Дармовая житуха кончилась так же неожиданно, как и началась. Перевели «бугра» в другое место, а новый оказался не рыбак, не охотник. За очередной прогул по пьянке (а Гриша уже пристрастился к «зелёному» зелью) уволил «аборигена». Долее с таким прозвищем как характеристикой на «железке» жить не захотел, подался в родное село. Да и то сказать, с теми загулами-охотами, с коньяками и шнапсами ничего путного для себя не приобрел, а хуже всего — немало из законов тайги подзабыл-порастерял.
— В отпуск с увольнением по собственному желанию прибыл… — пояснил Гриша землякам. Они понимающе переглянулись, да и что говорить: в душу не заглянешь. «Отпуск» кончился тем, что вошёл примаком в семью бобылки с двумя малыми «короедами», чем несколько поднял свой авторитет среди земляков. Но ненадолго. Вот этот треклятый солонец подвёл...

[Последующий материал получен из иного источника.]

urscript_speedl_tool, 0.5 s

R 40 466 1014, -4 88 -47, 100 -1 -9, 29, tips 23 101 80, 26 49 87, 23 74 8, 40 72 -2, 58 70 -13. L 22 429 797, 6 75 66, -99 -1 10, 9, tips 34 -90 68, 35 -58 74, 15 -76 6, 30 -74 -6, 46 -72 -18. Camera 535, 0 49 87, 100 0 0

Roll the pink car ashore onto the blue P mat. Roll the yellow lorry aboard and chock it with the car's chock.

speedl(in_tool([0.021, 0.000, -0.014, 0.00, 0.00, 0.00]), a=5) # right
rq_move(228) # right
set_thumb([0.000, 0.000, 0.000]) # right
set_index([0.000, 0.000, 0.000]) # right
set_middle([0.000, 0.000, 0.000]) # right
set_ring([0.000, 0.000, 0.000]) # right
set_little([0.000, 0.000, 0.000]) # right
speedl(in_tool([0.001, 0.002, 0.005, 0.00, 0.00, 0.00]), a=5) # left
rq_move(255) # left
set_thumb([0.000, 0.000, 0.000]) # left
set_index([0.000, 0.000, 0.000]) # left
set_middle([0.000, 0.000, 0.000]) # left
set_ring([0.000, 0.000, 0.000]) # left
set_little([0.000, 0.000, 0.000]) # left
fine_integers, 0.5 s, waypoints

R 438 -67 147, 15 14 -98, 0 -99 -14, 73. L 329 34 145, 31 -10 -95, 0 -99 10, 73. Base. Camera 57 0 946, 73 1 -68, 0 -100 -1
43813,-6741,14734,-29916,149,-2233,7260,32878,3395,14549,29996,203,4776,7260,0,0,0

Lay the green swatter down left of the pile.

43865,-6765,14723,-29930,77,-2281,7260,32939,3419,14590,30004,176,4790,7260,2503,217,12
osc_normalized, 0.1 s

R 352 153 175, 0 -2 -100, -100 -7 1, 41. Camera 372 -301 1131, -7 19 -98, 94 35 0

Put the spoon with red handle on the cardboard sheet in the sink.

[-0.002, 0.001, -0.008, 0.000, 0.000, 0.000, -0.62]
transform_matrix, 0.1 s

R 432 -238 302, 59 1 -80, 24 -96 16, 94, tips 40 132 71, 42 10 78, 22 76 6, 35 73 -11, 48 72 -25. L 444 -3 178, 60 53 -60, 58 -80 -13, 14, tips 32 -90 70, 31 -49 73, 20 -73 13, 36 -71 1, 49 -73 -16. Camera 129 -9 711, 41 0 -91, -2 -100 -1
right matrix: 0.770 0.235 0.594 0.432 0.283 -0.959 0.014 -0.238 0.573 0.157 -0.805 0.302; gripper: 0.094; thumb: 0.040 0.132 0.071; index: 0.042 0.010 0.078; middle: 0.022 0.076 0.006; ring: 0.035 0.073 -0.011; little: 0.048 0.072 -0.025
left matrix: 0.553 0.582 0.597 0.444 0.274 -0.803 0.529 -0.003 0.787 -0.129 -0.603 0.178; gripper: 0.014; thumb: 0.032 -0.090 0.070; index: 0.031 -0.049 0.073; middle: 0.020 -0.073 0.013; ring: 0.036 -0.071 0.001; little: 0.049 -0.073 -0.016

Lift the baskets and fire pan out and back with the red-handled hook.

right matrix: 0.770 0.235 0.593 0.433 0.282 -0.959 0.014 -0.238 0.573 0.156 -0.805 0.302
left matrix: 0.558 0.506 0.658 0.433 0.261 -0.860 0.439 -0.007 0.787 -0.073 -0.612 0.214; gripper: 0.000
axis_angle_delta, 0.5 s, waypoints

На солонец по очерёдности отправился промысловик, и то, что там узрел, возмутило всё село. У ямы, выбитой копытами зверья, нашёл останки шкуры от Гришиного пантача. Поленившись, Гриша бросил кишки и шкуру поблизости, чем навредил. Охотник вернулся в село с пустыми руками и с худой вестью. На такой солонец теперь до конца сезона, до следующей весны, звери не придут. Значит, только о себе подумал Гриша. А этого ему простить не могли
Решили отлучить от охоты вообще. Но как?! Собрались на сходку и обусловились: никто в напарники Гришку брать не станет. А с одним промхоз договор не заключает по технике безопасности — только на двоих-троих.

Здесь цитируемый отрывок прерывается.